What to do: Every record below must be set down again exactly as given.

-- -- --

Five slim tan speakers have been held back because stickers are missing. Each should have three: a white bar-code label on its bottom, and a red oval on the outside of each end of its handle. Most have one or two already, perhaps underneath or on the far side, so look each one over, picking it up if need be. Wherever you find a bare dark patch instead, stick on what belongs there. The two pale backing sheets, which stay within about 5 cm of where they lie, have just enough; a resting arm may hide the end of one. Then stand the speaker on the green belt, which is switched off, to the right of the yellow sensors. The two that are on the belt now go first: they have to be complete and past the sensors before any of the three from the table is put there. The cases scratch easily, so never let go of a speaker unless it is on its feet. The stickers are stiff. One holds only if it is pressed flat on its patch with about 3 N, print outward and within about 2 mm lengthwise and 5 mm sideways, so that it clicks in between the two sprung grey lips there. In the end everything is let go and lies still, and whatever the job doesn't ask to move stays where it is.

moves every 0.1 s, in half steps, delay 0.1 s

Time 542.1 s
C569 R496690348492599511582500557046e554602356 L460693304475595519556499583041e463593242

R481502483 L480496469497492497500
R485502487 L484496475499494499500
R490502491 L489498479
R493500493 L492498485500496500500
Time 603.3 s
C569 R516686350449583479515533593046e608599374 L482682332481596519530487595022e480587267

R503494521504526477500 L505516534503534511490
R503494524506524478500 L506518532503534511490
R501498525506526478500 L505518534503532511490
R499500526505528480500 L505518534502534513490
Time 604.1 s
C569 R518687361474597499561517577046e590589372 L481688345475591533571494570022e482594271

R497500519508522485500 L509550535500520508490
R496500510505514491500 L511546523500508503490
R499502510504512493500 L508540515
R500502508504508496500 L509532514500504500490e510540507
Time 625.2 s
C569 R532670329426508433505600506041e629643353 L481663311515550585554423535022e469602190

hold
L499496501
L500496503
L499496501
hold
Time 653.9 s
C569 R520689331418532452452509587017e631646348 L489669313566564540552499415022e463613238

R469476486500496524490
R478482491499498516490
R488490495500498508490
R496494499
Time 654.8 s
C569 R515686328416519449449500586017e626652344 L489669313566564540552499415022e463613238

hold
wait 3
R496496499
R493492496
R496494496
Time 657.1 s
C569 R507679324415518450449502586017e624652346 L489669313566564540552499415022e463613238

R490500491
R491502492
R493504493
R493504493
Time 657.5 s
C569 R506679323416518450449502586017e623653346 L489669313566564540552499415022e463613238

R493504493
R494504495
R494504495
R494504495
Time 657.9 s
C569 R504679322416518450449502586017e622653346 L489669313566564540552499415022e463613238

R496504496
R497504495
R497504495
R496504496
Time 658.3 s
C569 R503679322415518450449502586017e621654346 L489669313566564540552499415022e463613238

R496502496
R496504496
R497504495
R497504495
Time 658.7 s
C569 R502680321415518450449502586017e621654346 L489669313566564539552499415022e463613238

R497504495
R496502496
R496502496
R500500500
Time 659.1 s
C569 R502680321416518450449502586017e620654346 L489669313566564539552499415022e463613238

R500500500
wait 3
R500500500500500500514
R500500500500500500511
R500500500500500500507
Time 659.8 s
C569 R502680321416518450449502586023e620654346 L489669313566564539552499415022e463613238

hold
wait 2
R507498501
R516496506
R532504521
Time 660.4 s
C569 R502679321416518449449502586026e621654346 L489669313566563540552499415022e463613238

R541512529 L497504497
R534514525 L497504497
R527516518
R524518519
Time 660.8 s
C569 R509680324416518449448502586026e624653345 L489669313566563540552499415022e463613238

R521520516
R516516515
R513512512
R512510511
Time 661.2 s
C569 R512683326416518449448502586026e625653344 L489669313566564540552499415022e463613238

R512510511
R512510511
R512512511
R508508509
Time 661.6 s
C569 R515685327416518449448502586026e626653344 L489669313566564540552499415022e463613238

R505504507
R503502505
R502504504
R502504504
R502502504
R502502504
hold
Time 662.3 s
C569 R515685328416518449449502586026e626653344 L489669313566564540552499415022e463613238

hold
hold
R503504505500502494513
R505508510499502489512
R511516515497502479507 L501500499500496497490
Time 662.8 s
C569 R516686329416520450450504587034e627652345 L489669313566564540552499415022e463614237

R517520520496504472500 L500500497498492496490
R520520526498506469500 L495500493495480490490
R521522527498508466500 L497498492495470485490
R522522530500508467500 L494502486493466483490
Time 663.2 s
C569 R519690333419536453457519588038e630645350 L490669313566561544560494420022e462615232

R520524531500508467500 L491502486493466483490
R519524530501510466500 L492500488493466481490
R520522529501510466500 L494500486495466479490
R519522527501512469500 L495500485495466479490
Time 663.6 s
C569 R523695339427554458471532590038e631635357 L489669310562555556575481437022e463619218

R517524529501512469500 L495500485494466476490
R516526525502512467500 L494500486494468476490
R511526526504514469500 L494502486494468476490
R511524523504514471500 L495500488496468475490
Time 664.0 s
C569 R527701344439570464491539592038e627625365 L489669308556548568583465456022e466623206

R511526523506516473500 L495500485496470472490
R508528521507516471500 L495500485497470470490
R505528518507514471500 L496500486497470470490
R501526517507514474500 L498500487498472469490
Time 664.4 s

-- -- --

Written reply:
Five slim tan speakers have been held back because stickers are missing. Each should have three: a white bar-code label on its bottom, and a red oval on the outside of each end of its handle. Most have one or two already, perhaps underneath or on the far side, so look each one over, picking it up if need be. Wherever you find a bare dark patch instead, stick on what belongs there. The two pale backing sheets, which stay within about 5 cm of where they lie, have just enough; a resting arm may hide the end of one. Then stand the speaker on the green belt, which is switched off, to the right of the yellow sensors. The two that are on the belt now go first: they have to be complete and past the sensors before any of the three from the table is put there. The cases scratch easily, so never let go of a speaker unless it is on its feet. The stickers are stiff. One holds only if it is pressed flat on its patch with about 3 N, print outward and within about 2 mm lengthwise and 5 mm sideways, so that it clicks in between the two sprung grey lips there. In the end everything is let go and lies still, and whatever the job doesn't ask to move stays where it is.

moves every 0.1 s, in half steps, delay 0.1 s

Time 542.1 s
C569 R496690348492599511582500557046e554602356 L460693304475595519556499583041e463593242

R481502483 L480496469497492497500
R485502487 L484496475499494499500
R490502491 L489498479
R493500493 L492498485500496500500
Time 603.3 s
C569 R516686350449583479515533593046e608599374 L482682332481596519530487595022e480587267

R503494521504526477500 L505516534503534511490
R503494524506524478500 L506518532503534511490
R501498525506526478500 L505518534503532511490
R499500526505528480500 L505518534502534513490
Time 604.1 s
C569 R518687361474597499561517577046e590589372 L481688345475591533571494570022e482594271

R497500519508522485500 L509550535500520508490
R496500510505514491500 L511546523500508503490
R499502510504512493500 L508540515
R500502508504508496500 L509532514500504500490e510540507
Time 625.2 s
C569 R532670329426508433505600506041e629643353 L481663311515550585554423535022e469602190

hold
L499496501
L500496503
L499496501
hold
Time 653.9 s
C569 R520689331418532452452509587017e631646348 L489669313566564540552499415022e463613238

R469476486500496524490
R478482491499498516490
R488490495500498508490
R496494499
Time 654.8 s
C569 R515686328416519449449500586017e626652344 L489669313566564540552499415022e463613238

hold
wait 3
R496496499
R493492496
R496494496
Time 657.1 s
C569 R507679324415518450449502586017e624652346 L489669313566564540552499415022e463613238

R490500491
R491502492
R493504493
R493504493
Time 657.5 s
C569 R506679323416518450449502586017e623653346 L489669313566564540552499415022e463613238

R493504493
R494504495
R494504495
R494504495
Time 657.9 s
C569 R504679322416518450449502586017e622653346 L489669313566564540552499415022e463613238

R496504496
R497504495
R497504495
R496504496
Time 658.3 s
C569 R503679322415518450449502586017e621654346 L489669313566564540552499415022e463613238

R496502496
R496504496
R497504495
R497504495
Time 658.7 s
C569 R502680321415518450449502586017e621654346 L489669313566564539552499415022e463613238

R497504495
R496502496
R496502496
R500500500
Time 659.1 s
C569 R502680321416518450449502586017e620654346 L489669313566564539552499415022e463613238

R500500500
wait 3
R500500500500500500514
R500500500500500500511
R500500500500500500507
Time 659.8 s
C569 R502680321416518450449502586023e620654346 L489669313566564539552499415022e463613238

hold
wait 2
R507498501
R516496506
R532504521
Time 660.4 s
C569 R502679321416518449449502586026e621654346 L489669313566563540552499415022e463613238

R541512529 L497504497
R534514525 L497504497
R527516518
R524518519
Time 660.8 s
C569 R509680324416518449448502586026e624653345 L489669313566563540552499415022e463613238

R521520516
R516516515
R513512512
R512510511
Time 661.2 s
C569 R512683326416518449448502586026e625653344 L489669313566564540552499415022e463613238

R512510511
R512510511
R512512511
R508508509
Time 661.6 s
C569 R515685327416518449448502586026e626653344 L489669313566564540552499415022e463613238

R505504507
R503502505
R502504504
R502504504
R502502504
R502502504
hold
Time 662.3 s
C569 R515685328416518449449502586026e626653344 L489669313566564540552499415022e463613238

hold
hold
R503504505500502494513
R505508510499502489512
R511516515497502479507 L501500499500496497490
Time 662.8 s
C569 R516686329416520450450504587034e627652345 L489669313566564540552499415022e463614237

R517520520496504472500 L500500497498492496490
R520520526498506469500 L495500493495480490490
R521522527498508466500 L497498492495470485490
R522522530500508467500 L494502486493466483490
Time 663.2 s
C569 R519690333419536453457519588038e630645350 L490669313566561544560494420022e462615232

R520524531500508467500 L491502486493466483490
R519524530501510466500 L492500488493466481490
R520522529501510466500 L494500486495466479490
R519522527501512469500 L495500485495466479490
Time 663.6 s
C569 R523695339427554458471532590038e631635357 L489669310562555556575481437022e463619218

R517524529501512469500 L495500485494466476490
R516526525502512467500 L494500486494468476490
R511526526504514469500 L494502486494468476490
R511524523504514471500 L495500488496468475490
Time 664.0 s
C569 R527701344439570464491539592038e627625365 L489669308556548568583465456022e466623206

R511526523506516473500 L495500485496470472490
R508528521507516471500 L495500485497470470490
R505528518507514471500 L496500486497470470490
R501526517507514474500 L498500487498472469490
Time 664.4 s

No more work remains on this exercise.